How important is Website Design? Your Website needs to look professional and trustworthy in order to create buyer confidence. A poorly designed Website will cost you sales.

So where do you need to start ?

1. Choose a Domain Name.

A domain name is the web address of your website (i.e. www.bizhelp24.com). All websites must have a domain name before they can go live on the Internet.

If you have an advertising budget to promote your business, then it is beneficial to choose a domain name that is the same as your business or gives people an idea of what you sell. Alternatively, if you do not have a large budget, it may be more beneficial to use a domain name that includes a ‘keyword’ so that when people search for something specific your site has a better chance of being found.

For example if your site is about relieving back pain, a domain such as ‘www.backpainrelief.xxx’ will be more likely to show up in searches.

Either way, you need to use a name that benefits your long-term business aims, and not something that is restrictive. E.g. ‘wellheeled123.com’, might be a clever name for a business that sells exclusive shoes. But if that business then diversifies into other products, the website name is no use anymore.

2. Design Your Home Page.

The Home Page is probably the most important page. It’s the first page your visitors will see, so you need to make a good impression. On this page, you should communicate who you are and why you have a website. You want to make sure that your message is clear and not lost in many long paragraphs. Try to divide your text into sections that you can mark with headers in a larger font or using bold text. Don’t underline text as this can make it look like a link.

One of the most important aspects of the text on your home page is the “Call to Action”.

“Call to Action” is the text that tells your visitors what you want them to do next. Do you want them to call and schedule a consultation, visit your shop, or just browse the other pages in your website? Make this command prominent by changing its color or increasing the font size.

Also consider uploading an image or two onto your Home Page. A colorful image will help to captivate your visitors and they will be more likely to continue browsing your site.

You need a simple Home Page that clearly communicates your website’s purpose and goals.

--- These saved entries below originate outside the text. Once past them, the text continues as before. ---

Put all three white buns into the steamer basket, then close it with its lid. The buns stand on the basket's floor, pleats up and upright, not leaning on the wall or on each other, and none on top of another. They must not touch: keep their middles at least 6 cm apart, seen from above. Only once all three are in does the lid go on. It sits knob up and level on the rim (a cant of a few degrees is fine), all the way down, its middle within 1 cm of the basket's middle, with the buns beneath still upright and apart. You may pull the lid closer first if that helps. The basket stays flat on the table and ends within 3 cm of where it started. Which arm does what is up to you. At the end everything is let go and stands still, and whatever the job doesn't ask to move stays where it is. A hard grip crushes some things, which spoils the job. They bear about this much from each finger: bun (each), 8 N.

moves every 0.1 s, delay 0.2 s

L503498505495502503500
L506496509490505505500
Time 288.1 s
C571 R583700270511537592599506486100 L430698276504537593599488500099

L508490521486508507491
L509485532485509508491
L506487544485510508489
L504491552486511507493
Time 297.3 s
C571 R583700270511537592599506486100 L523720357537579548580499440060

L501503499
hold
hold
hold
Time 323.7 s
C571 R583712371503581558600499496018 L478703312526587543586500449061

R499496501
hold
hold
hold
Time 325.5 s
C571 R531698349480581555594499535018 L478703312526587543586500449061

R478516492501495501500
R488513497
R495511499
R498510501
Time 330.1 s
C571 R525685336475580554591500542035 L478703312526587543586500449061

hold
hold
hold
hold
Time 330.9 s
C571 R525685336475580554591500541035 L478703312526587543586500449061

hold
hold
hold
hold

3. Design Your About Us Page.

The About Us page of your website should be used to reveal a little more about yourself or your business. Consider any additional details that might be important to your customers.

You should also consider having a Map of where you are located. Having a Map on your About Us page creates a very professional feel for your website and makes your small business look big.

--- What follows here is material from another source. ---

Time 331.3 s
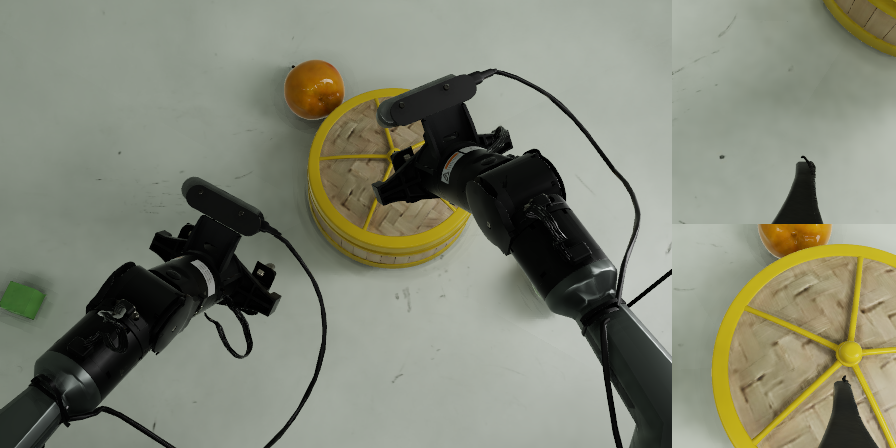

If you do not operate out of a physical location, think about other things that your customers would find interesting about your business. Perhaps you have an exciting company background that you could share or more details regarding the services you offer.

Whatever you decide to write, remember to keep the text in short paragraphs.

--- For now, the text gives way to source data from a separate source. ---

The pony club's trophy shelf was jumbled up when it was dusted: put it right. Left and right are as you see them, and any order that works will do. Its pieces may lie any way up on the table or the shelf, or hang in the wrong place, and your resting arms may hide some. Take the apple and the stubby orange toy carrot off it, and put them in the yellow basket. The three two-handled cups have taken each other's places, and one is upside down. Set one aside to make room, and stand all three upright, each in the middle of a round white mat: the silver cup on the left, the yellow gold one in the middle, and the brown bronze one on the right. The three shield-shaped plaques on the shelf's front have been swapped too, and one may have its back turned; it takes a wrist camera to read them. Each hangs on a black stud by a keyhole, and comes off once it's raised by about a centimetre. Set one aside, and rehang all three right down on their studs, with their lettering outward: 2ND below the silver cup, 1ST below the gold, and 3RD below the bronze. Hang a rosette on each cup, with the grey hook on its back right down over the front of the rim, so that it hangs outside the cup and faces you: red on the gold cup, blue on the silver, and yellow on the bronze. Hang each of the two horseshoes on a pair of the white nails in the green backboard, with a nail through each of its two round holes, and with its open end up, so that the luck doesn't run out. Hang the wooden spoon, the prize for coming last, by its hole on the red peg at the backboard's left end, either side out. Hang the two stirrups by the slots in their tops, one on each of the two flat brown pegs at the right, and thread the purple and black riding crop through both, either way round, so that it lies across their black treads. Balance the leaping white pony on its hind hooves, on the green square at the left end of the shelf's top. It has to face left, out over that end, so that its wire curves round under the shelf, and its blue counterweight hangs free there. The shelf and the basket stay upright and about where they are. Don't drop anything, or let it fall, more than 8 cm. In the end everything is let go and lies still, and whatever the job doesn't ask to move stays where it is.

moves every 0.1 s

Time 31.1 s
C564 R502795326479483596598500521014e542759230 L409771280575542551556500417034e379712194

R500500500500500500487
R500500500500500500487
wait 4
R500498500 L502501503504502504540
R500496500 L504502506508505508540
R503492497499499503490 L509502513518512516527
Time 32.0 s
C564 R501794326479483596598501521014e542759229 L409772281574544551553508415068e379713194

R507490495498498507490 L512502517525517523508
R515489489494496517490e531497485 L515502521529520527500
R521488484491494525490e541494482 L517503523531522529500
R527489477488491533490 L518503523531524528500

4. Design Your Contact Us Page.

You are now getting very close to having designed a good 3-page site. The last element that all websites should have is a Contact Us page.

Include the best way to contact you directly on this page. Make your phone number or email address prominent on the page, perhaps with different font styles.

Make sure to keep this page simple though, as you don’t want your customers to get distracted by other content. Ensure each page in your site has something valuable to offer. Don’t design ‘Pretty, But Useless’. Let’s step back and realise that a web page exists to provide something that’s useful or interesting to visitors. If your page doesn’t have that, then you must fix that problem before you worry about how to present it.

What are you offering to your visitors? Why is it worth their time to visit your site? Focus on that before you move on to how it should look.

5.Keep Advertising Ratio 25% or Less

Amazingly, I see some sites that are almost nothing but ads. We know that no one would turn on the telly if it were just adverts, or buy a magazine if it were just ads and no articles. By the same token, a website also has to have more than ads if it’s to be successful. If you are running ads on your website, then you should ensure that the ratio to editorial is no more than 25% to 75%. Your visitors came to your site to see what YOU had to offer.

If you have affiliations and partnerships that are relevant to your site, then by all means include them. Don’t do what I saw recently on a website for a large fabric retailer where the web designer had put her friend’s Aromatherapy Massage practice in as a link. It’s not professional.

6. Don’t Distract With Blinking/Scrolling Text Or Auto Play Video/Audio.

Animation and sounds are distracting. How can anyone concentrate on reading what’s on your site when there are things flying around the page? It’s like trying to read a newspaper when someone’s poking you in the shoulder repeatedly.

Scrolling text does nothing to serve the visitor. If it’s on a site it’s because the site owner thought, “Let me show how cool I am.” Don’t design the site for yourself, design it for the people who will actually use it.

If you have relevant audio or video on your site, make it so the visitor can play it when THEY want, not at start up.

7. Don’t Use Image Backgrounds.

Full Image backgrounds mean “amateur”. A site like this can also have extremely slow page-loading times. This is NOT a professional image, and will turn visitors away.

8. Put Thought Into Organization.

Think about what content you have and how it should be organized. This is just as important as what your site looks like, so spend time on it. You are not doing your visitors a favour if everything is thrown up higgledy-piggedly, and they have to leap about the site looking for what they want instead of being informed.

9. Minimize Clicking!

This is so important. Put as few clicks between the visitor and the information as possible. Clicking around will make the visitor abandon the site and go elsewhere

10. Limit Page Length To 2 Screens.

This is where it gets a bit difficult. While you should put a lot into the design to limit clicking, you should also avoid going too far in the opposite direction by putting too much on one page.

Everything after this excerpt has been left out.